该 Retriever 结合了基于嵌入的检索和 BM25 文本搜索，以在搜索索引中查找匹配的文档，从而获得更相关的结果。


pipeline 中的最常见位置	1. 在 RAG 管道的 TextEmbedder 之后，PromptBuilder 之前 2. 混合搜索管道中的最后一个组件 3. 在提取式 QA 管道的 TextEmbedder 之后，ExtractiveReader 之前
必需的初始化变量	"document_store": AzureAISearchDocumentStore 的实例
强制运行变量	"query": 一个字符串 ”query_embedding”: 一个浮点数列表
输出变量	“documents”: 文档列表（与查询匹配）
API 参考	Azure AI Search
GitHub 链接	https://github.com/deepset-ai/haystack-core-integrations/tree/main/integrations/azure_ai_search

概述

该AzureAISearchHybridRetriever 结合了向量检索和 BM25 文本搜索，以从AzureAISearchDocumentStore 中获取相关文档。它在一个请求中处理文本（关键字）查询和查询嵌入，并行执行所有子查询。结果使用 Reciprocal Rank Fusion (RRF) 进行合并和重新排序，以创建统一的结果集。

除了query 和query_embedding 之外，AzureAISearchHybridRetriever 之外，还可以接受可选参数，例如top_k（要检索的最大文档数）和filters 来细化搜索。初始化时还可以传递其他关键字参数以进行进一步自定义。

如果你的搜索索引包含语义配置，你可以启用语义排名以将其应用于 Retriever 的结果。有关更多详细信息，请参阅 Azure AI 文档。

要进行纯粹基于关键字的检索，可以使用AzureAISearchBM25Retriever，对于基于嵌入的检索，则有AzureAISearchEmbeddingRetriever 可用。

用法

安装

此集成要求您拥有一个有效的 Azure 订阅，并已部署 Azure AI Search 服务。

要开始使用 Azure AI search 和 Haystack，请使用以下命令安装包

pip install azure-ai-search-haystack

单独使用

此 Retriever 需要AzureAISearchDocumentStore 和已索引的文档才能运行。

from haystack import Document
from haystack_integrations.components.retrievers.azure_ai_search import AzureAISearchHybridRetriever
from haystack_integrations.document_stores.azure_ai_search import AzureAISearchDocumentStore

document_store = AzureAISearchDocumentStore(index_name="haystack_docs")
documents = [Document(content="There are over 7,000 languages spoken around the world today."),
			       Document(content="Elephants have been observed to behave in a way that indicates a high level of self-awareness, such as recognizing themselves in mirrors."),
			       Document(content="In certain parts of the world, like the Maldives, Puerto Rico, and San Diego, you can witness the phenomenon of bioluminescent waves.")]
document_store.write_documents(documents=documents)

retriever = AzureAISearchHybridRetriever(document_store=document_store)
# fake embeddings to keep the example simple
retriever.run(query="How many languages are spoken around the world today?", query_embedding=[0.1]*384)

在 RAG 管道中

以下示例演示了在管道中使用AzureAISearchHybridRetriever。

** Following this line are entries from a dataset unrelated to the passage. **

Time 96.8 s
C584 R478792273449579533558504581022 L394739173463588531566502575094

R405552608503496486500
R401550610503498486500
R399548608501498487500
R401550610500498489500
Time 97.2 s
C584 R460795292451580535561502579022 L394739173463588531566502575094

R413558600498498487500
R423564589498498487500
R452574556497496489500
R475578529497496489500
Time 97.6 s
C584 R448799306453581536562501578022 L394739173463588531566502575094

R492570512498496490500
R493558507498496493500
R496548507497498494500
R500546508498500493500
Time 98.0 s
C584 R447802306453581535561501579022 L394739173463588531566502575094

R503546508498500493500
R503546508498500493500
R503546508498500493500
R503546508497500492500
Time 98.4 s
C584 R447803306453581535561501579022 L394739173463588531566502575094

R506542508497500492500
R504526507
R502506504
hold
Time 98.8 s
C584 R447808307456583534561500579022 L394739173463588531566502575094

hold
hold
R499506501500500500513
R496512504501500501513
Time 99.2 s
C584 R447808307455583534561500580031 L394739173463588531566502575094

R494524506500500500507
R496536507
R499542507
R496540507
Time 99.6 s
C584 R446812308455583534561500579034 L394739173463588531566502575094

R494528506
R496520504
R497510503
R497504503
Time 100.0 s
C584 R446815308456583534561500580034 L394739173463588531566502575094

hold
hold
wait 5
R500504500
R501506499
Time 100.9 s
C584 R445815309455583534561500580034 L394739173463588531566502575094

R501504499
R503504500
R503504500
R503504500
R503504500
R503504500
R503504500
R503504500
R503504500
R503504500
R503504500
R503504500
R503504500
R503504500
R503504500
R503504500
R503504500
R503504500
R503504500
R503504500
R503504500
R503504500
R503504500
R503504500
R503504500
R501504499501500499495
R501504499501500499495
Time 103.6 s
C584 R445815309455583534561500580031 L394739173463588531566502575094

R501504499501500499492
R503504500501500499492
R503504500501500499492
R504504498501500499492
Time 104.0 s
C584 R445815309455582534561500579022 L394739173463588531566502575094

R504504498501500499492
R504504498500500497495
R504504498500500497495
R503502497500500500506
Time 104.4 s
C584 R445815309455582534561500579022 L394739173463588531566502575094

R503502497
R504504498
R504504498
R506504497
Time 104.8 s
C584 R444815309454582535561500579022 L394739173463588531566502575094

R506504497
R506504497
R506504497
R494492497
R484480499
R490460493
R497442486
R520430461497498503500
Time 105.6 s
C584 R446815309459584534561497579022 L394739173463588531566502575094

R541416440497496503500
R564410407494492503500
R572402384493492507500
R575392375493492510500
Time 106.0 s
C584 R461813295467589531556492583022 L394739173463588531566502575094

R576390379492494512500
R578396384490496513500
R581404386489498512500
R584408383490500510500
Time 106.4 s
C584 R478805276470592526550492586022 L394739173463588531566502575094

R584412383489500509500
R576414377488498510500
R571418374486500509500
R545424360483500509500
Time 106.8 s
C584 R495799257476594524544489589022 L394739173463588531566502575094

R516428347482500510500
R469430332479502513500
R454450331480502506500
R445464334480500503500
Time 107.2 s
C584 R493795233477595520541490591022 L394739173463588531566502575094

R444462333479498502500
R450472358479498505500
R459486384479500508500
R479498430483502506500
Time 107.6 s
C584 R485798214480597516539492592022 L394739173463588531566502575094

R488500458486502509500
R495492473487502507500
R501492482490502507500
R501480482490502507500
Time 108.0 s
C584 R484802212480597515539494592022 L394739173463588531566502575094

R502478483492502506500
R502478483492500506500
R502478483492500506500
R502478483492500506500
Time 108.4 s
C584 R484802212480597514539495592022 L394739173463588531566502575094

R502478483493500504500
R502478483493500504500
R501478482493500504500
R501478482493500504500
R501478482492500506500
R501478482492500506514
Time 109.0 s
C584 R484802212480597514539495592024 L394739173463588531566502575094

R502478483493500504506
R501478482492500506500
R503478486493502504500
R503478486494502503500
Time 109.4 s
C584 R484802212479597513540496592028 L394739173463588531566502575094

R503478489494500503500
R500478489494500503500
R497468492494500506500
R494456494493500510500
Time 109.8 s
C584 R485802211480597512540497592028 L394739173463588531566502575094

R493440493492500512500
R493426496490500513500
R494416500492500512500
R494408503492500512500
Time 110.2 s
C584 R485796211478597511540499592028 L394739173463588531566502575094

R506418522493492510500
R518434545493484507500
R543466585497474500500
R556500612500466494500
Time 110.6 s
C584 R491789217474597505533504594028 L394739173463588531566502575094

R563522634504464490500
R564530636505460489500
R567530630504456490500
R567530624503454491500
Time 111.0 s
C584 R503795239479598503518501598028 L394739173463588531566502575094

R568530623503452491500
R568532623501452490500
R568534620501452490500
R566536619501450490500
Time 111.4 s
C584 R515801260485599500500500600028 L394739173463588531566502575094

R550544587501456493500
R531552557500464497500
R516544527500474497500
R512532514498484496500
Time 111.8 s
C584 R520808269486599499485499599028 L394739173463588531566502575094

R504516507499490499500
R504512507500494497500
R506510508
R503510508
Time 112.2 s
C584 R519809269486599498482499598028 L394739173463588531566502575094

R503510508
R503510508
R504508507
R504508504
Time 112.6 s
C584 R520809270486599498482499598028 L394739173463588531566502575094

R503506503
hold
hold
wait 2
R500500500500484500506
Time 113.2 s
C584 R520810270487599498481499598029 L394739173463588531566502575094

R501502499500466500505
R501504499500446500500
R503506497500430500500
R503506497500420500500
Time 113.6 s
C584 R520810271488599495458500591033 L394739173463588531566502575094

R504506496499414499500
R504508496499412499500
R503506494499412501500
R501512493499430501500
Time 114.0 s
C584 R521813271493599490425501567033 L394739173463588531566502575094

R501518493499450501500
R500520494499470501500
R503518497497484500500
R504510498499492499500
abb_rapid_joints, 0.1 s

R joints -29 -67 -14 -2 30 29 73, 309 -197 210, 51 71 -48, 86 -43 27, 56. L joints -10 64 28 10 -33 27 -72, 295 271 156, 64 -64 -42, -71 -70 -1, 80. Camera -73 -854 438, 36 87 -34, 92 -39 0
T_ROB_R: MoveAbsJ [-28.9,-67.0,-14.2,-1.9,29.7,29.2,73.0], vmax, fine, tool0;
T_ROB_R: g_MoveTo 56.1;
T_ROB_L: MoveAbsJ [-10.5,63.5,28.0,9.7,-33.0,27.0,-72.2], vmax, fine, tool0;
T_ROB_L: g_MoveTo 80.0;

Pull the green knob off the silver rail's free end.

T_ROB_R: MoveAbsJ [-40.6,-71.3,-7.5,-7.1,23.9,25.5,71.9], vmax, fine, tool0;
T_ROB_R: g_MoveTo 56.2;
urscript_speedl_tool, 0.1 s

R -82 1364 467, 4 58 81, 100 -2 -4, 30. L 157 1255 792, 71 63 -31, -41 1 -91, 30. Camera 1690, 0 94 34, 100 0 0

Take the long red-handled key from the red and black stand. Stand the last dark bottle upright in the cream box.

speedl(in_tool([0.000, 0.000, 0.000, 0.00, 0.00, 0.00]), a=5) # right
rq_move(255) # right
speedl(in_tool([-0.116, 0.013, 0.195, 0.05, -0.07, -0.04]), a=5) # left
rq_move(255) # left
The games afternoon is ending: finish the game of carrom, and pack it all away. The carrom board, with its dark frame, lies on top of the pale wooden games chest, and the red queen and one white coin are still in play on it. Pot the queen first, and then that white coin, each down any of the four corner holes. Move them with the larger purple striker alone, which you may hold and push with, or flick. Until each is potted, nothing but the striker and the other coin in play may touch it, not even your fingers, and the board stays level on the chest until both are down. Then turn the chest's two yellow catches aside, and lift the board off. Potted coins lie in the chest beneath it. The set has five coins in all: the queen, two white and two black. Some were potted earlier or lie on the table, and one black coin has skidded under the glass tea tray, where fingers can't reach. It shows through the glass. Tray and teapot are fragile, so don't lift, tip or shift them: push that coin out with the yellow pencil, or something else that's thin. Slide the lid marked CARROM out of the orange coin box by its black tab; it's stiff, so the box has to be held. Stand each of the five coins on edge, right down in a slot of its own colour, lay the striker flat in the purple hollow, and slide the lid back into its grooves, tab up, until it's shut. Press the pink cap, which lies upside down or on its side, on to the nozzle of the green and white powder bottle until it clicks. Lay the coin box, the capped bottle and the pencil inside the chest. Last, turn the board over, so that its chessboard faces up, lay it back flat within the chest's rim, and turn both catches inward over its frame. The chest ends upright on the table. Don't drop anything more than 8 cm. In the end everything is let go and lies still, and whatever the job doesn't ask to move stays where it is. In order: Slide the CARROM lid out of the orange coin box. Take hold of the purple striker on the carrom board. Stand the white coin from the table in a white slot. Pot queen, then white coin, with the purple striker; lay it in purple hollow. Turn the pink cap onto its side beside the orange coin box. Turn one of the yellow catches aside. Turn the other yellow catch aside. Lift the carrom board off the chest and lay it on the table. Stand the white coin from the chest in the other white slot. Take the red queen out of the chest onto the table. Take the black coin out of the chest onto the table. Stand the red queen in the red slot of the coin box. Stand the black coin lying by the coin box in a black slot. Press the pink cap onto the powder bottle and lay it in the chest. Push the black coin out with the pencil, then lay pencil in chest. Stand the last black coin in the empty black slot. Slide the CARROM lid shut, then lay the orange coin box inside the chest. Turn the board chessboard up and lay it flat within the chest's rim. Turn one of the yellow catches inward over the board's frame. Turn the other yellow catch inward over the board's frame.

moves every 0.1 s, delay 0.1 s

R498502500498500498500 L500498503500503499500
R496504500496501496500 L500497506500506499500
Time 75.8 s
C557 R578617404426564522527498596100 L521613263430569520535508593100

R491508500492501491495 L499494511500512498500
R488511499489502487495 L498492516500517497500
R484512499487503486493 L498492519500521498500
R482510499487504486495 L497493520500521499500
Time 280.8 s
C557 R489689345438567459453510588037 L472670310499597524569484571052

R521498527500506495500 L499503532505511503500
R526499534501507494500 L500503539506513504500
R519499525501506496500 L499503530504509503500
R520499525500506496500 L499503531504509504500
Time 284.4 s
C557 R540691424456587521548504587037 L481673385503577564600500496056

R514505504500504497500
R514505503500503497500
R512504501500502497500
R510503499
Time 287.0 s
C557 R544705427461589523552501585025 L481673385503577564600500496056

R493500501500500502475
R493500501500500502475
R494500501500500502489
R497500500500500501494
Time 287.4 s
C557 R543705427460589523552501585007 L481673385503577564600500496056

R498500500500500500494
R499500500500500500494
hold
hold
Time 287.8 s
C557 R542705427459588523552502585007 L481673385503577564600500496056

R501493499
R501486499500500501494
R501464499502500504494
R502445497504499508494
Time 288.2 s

索引管道负责使用嵌入在AzureAISearchDocumentStore 中索引和存储文档，而查询管道使用混合检索来根据给定查询获取相关文档。

from haystack import Document, Pipeline
from haystack.components.embedders import SentenceTransformersDocumentEmbedder, SentenceTransformersTextEmbedder
from haystack.components.writers import DocumentWriter

from haystack_integrations.components.retrievers.azure_ai_search import AzureAISearchHybridRetriever
from haystack_integrations.document_stores.azure_ai_search import AzureAISearchDocumentStore

document_store = AzureAISearchDocumentStore(index_name="hybrid-retrieval-example")

model = "sentence-transformers/all-mpnet-base-v2"

documents = [
    Document(content="There are over 7,000 languages spoken around the world today."),
    Document(
        content="""Elephants have been observed to behave in a way that indicates a
         high level of self-awareness, such as recognizing themselves in mirrors."""
    ),
    Document(
        content="""In certain parts of the world, like the Maldives, Puerto Rico, and
          San Diego, you can witness the phenomenon of bioluminescent waves."""
    ),
]

document_embedder = SentenceTransformersDocumentEmbedder(model=model)
document_embedder.warm_up()

# Indexing Pipeline
indexing_pipeline = Pipeline()
indexing_pipeline.add_component(instance=document_embedder, name="doc_embedder")
indexing_pipeline.add_component(instance=DocumentWriter(document_store=document_store), name="doc_writer")
indexing_pipeline.connect("doc_embedder", "doc_writer")

indexing_pipeline.run({"doc_embedder": {"documents": documents}})

# Query Pipeline
query_pipeline = Pipeline()
query_pipeline.add_component("text_embedder", SentenceTransformersTextEmbedder(model=model))
query_pipeline.add_component("retriever", AzureAISearchHybridRetriever(document_store=document_store))
query_pipeline.connect("text_embedder.embedding", "retriever.query_embedding")

query = "How many languages are there?"

result = query_pipeline.run({"text_embedder": {"text": query}, "retriever": {"query": query}})

print(result["retriever"]["documents"][0])